The snow is heavy and wet, dragging at my feet. Deer tracks litter the snow, telling the story of a busy forest over a highway that's hidden in the summer. Without snow, the forest always looks empty. It's not.

I clumsily slop and slosh and half slide along deer highways and down a snow covered logging road - until I stop dead in my own tracks.

Cat tracks!


Small, but unmistakably (I'm hoping - I'm pretty sure) cat tracks.

Has to be a bobcat. The tracks cross this logging road and go straight up the hill.


The cat is long gone, but of course I have to follow. Up I scramble, slipping, falling, slithering, panting, grabbing onto roots and brush to keep from sliding back down; ridiculously, maddeningly graceless as I follow pawprints of an undoubtedly graceful, efficient, effortless cat.



I can't read snow as well as dirt, but with the softened, sunken print in this softened, gently melting snow, I'd say the tracks came from the night before.
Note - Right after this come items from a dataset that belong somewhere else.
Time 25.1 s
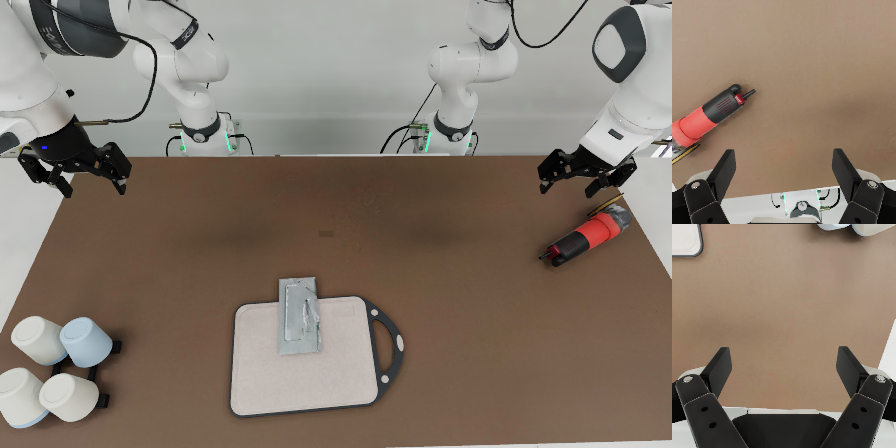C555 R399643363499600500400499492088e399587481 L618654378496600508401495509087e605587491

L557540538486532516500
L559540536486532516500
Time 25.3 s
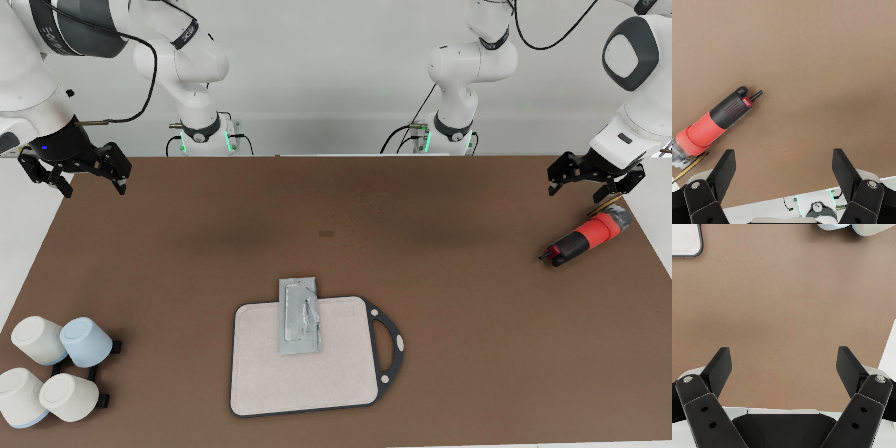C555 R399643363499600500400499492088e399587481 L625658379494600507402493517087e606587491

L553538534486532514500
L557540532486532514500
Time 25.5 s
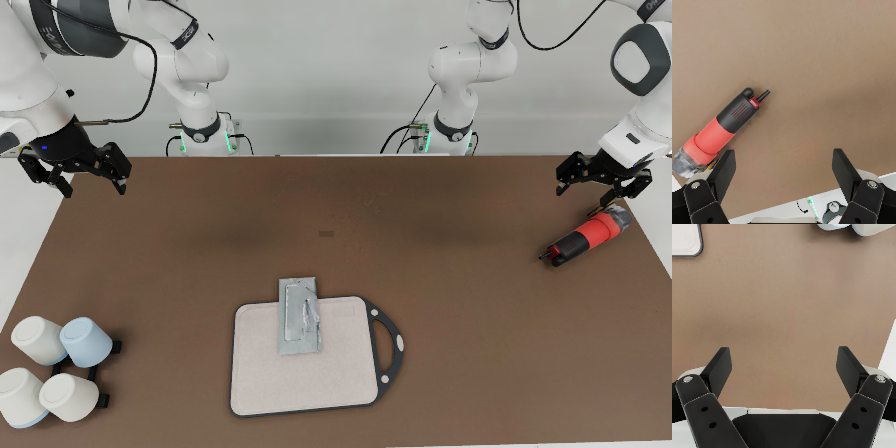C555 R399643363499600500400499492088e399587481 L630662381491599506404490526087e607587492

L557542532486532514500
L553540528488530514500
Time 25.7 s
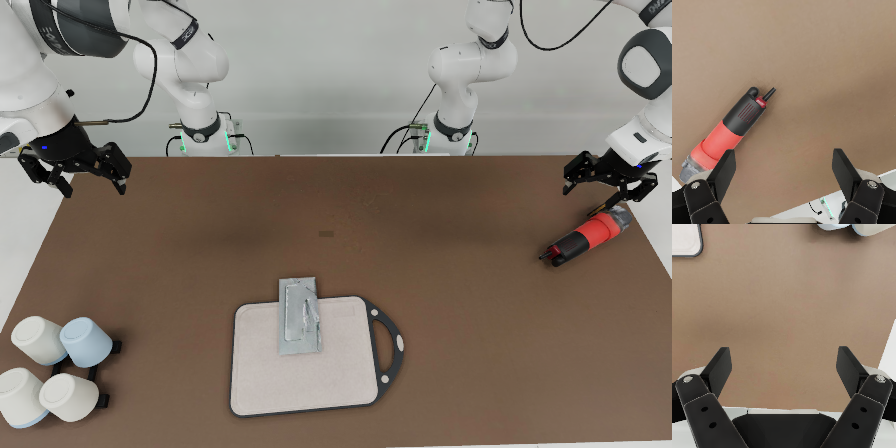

The cat was on a mission, tracks undeviating, heading straight up the mountainside. On a southern facing slope with sparse trees, the snow disappears, and with it, the tracks and any hint that anything passed this way.


I slide back down the hill (actually sit on my coat and slide down) and follow the tracks where they came from. Still a straight line - across the road back into the forest, over the snow-covered little creek (water flowing beneath, snow thick enough that I don't fall in), until the tracks finally fade in ice.


The snow will melt, the tracks will disappear.

But the cat will still be here... somewhere.